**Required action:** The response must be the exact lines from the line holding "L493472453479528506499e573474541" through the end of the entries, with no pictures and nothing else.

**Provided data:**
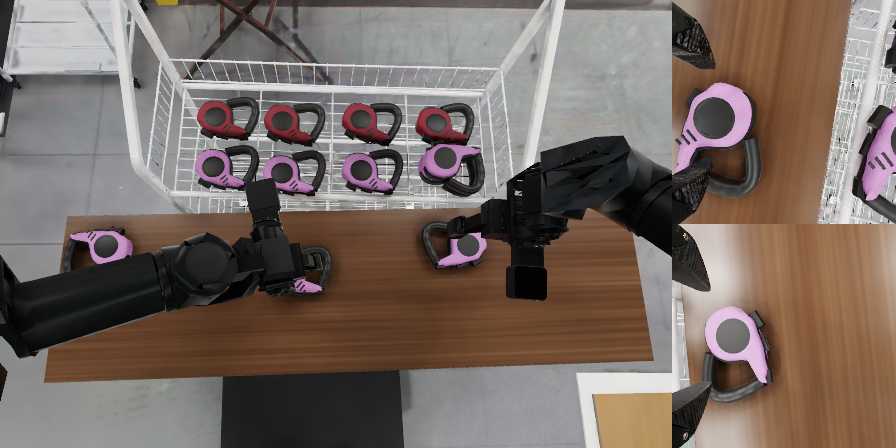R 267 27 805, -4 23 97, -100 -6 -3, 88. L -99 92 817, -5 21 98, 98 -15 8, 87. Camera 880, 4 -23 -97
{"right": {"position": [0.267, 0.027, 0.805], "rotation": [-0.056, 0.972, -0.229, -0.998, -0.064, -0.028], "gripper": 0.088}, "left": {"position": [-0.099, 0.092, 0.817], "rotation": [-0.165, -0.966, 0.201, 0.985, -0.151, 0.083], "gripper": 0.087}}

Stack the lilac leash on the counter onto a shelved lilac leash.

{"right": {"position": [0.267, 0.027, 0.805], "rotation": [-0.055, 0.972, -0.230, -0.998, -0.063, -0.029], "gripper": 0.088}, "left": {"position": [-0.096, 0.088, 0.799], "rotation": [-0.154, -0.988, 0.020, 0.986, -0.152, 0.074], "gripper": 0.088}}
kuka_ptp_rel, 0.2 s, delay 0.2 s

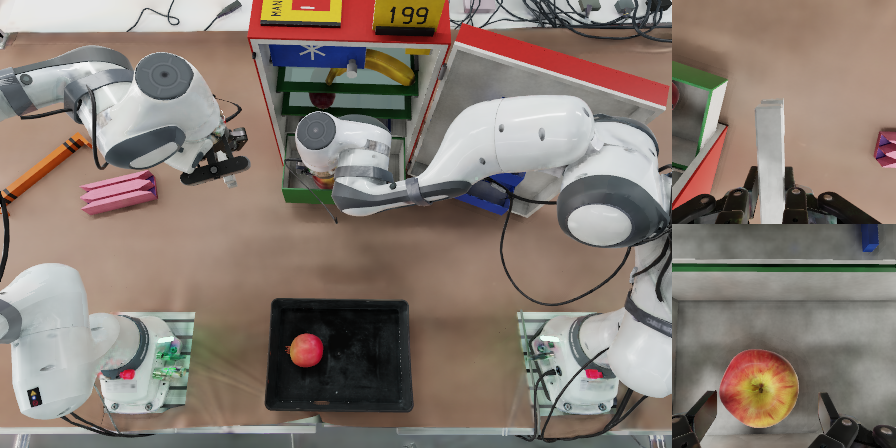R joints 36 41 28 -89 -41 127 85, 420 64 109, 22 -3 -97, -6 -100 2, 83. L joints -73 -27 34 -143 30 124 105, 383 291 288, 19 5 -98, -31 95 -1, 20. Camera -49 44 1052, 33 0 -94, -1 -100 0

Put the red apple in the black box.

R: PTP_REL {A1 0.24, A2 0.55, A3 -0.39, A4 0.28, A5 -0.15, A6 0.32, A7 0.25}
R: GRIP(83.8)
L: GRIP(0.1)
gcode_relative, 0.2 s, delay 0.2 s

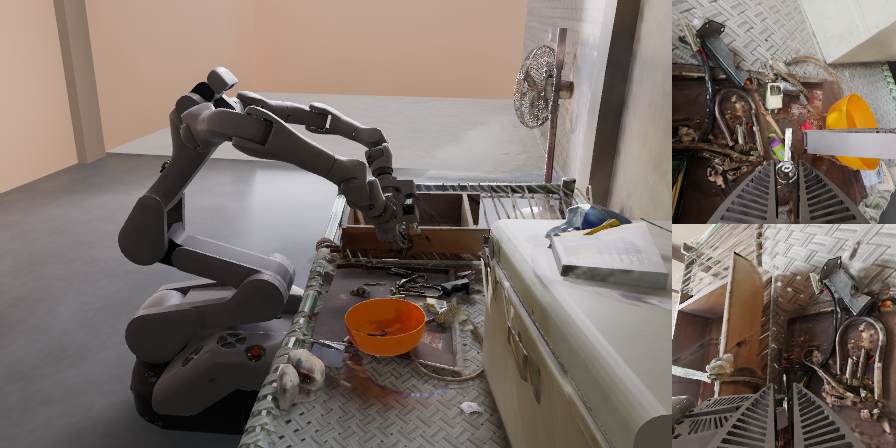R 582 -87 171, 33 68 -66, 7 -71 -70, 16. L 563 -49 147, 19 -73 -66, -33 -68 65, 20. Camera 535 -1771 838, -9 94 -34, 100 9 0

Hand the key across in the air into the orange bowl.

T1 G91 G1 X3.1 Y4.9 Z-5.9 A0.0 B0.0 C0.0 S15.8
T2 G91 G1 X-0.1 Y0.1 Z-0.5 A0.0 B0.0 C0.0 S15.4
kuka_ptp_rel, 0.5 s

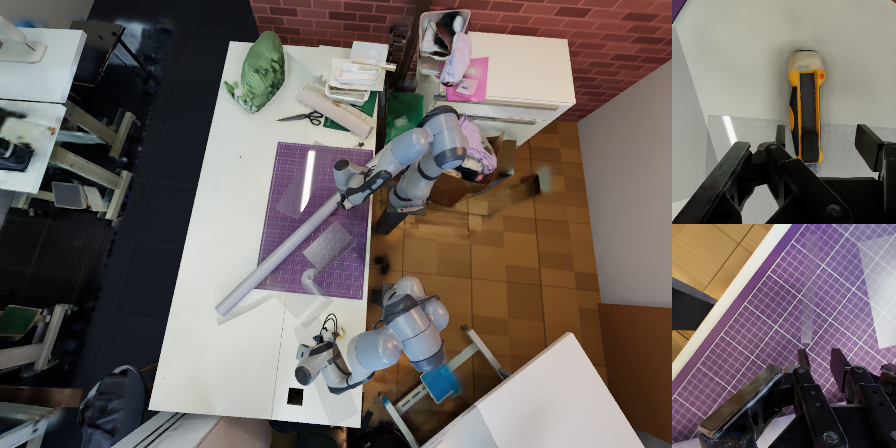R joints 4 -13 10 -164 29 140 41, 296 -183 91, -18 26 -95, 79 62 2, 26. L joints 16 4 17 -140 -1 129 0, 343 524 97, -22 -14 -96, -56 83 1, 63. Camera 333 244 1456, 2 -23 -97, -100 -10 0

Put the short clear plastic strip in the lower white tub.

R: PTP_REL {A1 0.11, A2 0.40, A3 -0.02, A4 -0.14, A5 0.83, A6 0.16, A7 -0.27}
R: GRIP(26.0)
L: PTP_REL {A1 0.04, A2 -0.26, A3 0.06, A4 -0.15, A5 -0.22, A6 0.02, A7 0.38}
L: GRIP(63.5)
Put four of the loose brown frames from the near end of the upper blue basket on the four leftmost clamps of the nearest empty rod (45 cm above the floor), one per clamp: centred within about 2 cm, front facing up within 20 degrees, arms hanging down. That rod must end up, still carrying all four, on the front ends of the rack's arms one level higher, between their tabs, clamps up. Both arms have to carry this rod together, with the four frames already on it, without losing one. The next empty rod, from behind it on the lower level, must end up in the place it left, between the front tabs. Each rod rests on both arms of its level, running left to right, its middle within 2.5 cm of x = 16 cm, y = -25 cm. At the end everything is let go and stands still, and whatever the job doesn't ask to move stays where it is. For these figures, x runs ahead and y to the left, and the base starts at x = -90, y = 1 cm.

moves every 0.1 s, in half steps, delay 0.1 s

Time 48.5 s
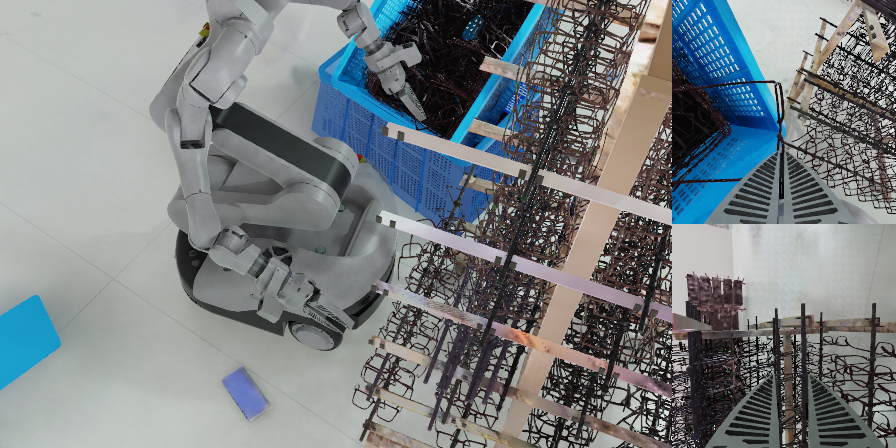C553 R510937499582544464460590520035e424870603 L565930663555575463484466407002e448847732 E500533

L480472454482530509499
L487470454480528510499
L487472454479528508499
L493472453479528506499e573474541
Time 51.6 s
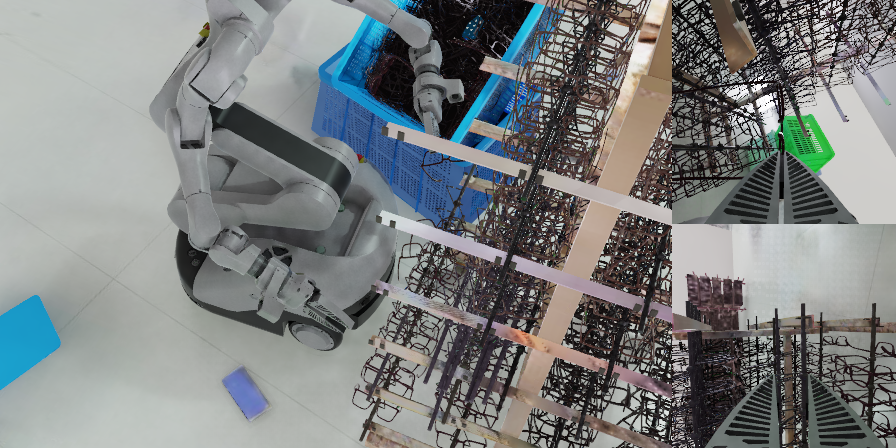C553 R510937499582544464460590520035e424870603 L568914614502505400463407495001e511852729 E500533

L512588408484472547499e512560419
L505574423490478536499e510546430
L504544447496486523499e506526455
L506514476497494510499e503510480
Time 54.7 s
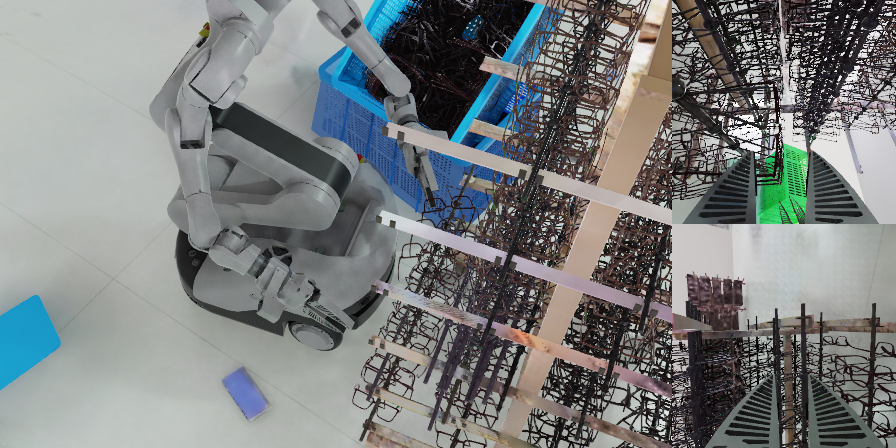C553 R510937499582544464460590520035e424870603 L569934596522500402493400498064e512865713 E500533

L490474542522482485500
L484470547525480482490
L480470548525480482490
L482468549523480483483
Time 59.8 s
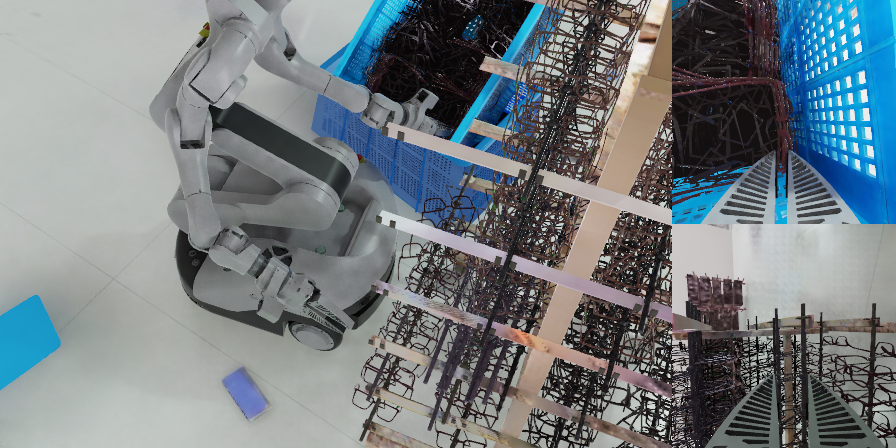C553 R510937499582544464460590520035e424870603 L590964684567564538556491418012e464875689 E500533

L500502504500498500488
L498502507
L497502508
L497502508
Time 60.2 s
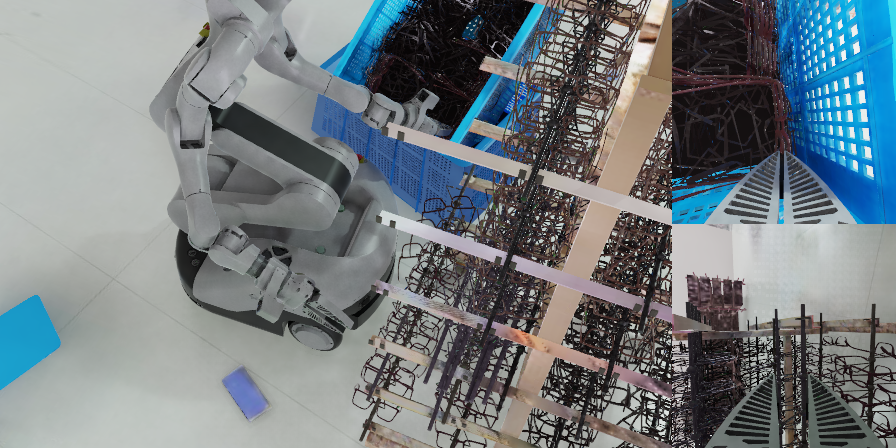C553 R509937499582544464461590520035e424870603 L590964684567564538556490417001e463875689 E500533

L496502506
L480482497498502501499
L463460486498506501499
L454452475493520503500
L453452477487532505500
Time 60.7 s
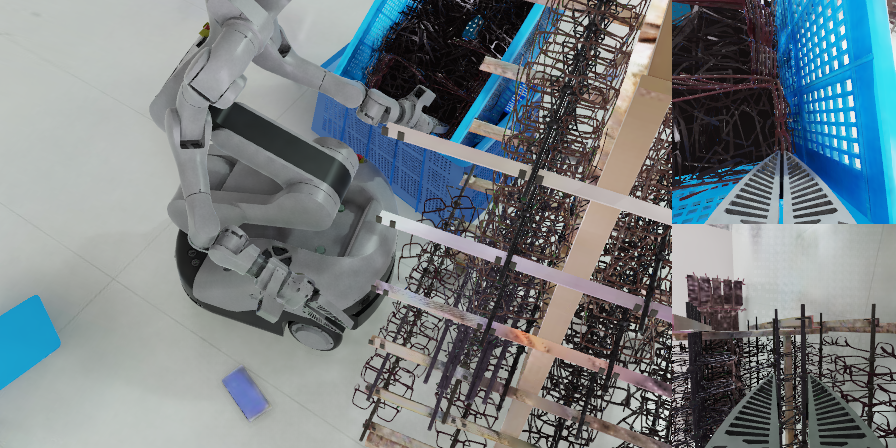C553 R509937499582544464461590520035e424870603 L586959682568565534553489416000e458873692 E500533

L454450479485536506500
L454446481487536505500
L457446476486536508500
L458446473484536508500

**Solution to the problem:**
L493472453479528506499e573474541
Time 51.6 s
C553 R510937499582544464460590520035e424870603 L568914614502505400463407495001e511852729 E500533

L512588408484472547499e512560419
L505574423490478536499e510546430
L504544447496486523499e506526455
L506514476497494510499e503510480
Time 54.7 s
C553 R510937499582544464460590520035e424870603 L569934596522500402493400498064e512865713 E500533

L490474542522482485500
L484470547525480482490
L480470548525480482490
L482468549523480483483
Time 59.8 s
C553 R510937499582544464460590520035e424870603 L590964684567564538556491418012e464875689 E500533

L500502504500498500488
L498502507
L497502508
L497502508
Time 60.2 s
C553 R509937499582544464461590520035e424870603 L590964684567564538556490417001e463875689 E500533

L496502506
L480482497498502501499
L463460486498506501499
L454452475493520503500
L453452477487532505500
Time 60.7 s
C553 R509937499582544464461590520035e424870603 L586959682568565534553489416000e458873692 E500533

L454450479485536506500
L454446481487536505500
L457446476486536508500
L458446473484536508500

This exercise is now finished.